24. That compared with forecasts in a range of down 0.9 percent
to up 0.2 percent and with a 0.1 percent increase in the prior
quarter, which was its first rise after 18 months of decline.
Clarke said like-for-like sales in food, the main focus of
his recovery programme, grew 1.2 percent, ahead of the market
overall, but conceded a further reduction in underlying sales of
non-food categories "was not good enough".
Tesco, which stunned investors in January with its first
profit warning in more than 20 years, is battling to regain
momentum against a weak UK economy, with consumers fretting over
job security and a squeeze on incomes.
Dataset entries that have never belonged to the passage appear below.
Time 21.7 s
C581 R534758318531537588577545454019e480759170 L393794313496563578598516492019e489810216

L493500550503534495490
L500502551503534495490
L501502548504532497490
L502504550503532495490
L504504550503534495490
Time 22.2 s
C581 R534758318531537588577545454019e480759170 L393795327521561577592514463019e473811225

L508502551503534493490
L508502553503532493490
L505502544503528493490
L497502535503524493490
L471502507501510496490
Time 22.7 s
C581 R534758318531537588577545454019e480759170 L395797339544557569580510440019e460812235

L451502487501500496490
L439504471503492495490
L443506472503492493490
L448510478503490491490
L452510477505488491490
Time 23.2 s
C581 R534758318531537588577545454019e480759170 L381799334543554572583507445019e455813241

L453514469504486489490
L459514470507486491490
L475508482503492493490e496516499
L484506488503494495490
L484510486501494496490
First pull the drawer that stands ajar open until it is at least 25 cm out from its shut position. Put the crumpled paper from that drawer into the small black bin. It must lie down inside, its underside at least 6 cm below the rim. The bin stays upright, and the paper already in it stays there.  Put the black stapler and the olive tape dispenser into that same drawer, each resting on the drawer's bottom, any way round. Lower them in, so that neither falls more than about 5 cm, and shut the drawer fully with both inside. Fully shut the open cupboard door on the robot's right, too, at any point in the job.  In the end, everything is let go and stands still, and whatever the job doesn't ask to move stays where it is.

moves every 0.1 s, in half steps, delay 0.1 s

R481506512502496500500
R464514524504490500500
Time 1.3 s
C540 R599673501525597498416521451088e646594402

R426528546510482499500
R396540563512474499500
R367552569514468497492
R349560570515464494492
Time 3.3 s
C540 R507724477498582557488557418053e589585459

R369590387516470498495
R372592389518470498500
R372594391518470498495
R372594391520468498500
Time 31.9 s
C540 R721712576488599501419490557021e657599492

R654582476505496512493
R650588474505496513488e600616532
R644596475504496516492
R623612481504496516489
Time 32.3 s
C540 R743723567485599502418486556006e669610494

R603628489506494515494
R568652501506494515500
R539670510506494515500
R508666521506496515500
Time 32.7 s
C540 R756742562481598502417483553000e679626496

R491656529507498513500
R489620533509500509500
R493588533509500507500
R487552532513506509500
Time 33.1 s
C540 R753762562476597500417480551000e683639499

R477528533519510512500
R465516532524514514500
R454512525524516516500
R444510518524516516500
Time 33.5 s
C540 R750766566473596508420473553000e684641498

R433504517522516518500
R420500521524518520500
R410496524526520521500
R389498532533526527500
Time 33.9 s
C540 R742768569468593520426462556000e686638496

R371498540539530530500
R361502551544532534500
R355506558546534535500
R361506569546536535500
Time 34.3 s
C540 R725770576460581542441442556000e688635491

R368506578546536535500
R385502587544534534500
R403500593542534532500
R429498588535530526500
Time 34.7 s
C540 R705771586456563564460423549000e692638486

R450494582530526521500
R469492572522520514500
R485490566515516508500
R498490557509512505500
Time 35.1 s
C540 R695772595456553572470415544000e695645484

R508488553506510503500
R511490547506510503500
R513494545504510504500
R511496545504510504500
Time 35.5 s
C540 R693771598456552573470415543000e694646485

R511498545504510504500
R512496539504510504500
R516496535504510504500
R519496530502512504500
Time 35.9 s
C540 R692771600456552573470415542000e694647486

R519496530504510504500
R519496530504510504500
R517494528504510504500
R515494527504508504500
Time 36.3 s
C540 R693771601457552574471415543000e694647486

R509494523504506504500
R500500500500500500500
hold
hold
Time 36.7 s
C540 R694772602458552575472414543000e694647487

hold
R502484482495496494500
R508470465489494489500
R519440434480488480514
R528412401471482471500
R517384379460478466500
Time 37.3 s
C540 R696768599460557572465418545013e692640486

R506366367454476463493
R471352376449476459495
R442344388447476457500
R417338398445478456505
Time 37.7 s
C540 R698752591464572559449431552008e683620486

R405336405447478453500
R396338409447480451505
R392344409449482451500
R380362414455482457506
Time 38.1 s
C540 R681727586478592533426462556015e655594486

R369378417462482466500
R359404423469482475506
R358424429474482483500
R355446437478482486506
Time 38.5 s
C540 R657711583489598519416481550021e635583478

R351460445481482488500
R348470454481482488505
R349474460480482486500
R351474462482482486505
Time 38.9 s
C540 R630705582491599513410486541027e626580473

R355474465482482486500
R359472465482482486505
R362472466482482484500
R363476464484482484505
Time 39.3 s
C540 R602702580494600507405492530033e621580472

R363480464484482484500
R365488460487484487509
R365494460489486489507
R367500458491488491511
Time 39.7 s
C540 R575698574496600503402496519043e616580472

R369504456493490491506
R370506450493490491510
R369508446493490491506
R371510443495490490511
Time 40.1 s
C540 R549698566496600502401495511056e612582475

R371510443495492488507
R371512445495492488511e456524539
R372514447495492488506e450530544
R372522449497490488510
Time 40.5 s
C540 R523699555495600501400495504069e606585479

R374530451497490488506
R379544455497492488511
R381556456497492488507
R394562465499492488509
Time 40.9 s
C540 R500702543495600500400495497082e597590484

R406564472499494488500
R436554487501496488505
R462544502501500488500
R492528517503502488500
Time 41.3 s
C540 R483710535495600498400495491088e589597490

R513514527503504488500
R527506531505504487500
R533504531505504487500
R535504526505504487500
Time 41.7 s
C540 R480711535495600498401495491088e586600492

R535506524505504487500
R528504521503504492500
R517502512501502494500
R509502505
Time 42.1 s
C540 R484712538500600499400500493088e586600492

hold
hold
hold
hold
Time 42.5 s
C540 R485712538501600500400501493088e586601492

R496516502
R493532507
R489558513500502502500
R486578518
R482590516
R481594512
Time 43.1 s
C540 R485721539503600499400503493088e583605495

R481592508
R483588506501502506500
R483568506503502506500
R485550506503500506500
The firm has suffered
more than rivals, in part because it sells more discretionary
non-food goods on which shoppers have been cutting back most.
In April Tesco launched a strategy to revive UK sales,
investing in more staff, revamped food ranges, smartened stores
that give more space to food and refined marketing.
Rivals Asda (part of Wal-Mart) and J Sainsbury Plc
have both recently reported sales increases and the only major
domestic rival to have reported a decline was No. 4 player Wm
Morrison, albeit for different trading periods.
Tesco's woes are not confined to the UK and United States.
In South Korea, its biggest overseas market, underlying
sales fell 5.1 percent as legislation allowing local governments
to impose shorter trading hours hurt trading, while in eastern
Europe underlying sales were down 3.6 percent, reflecting
fallout from continued euro zone instability.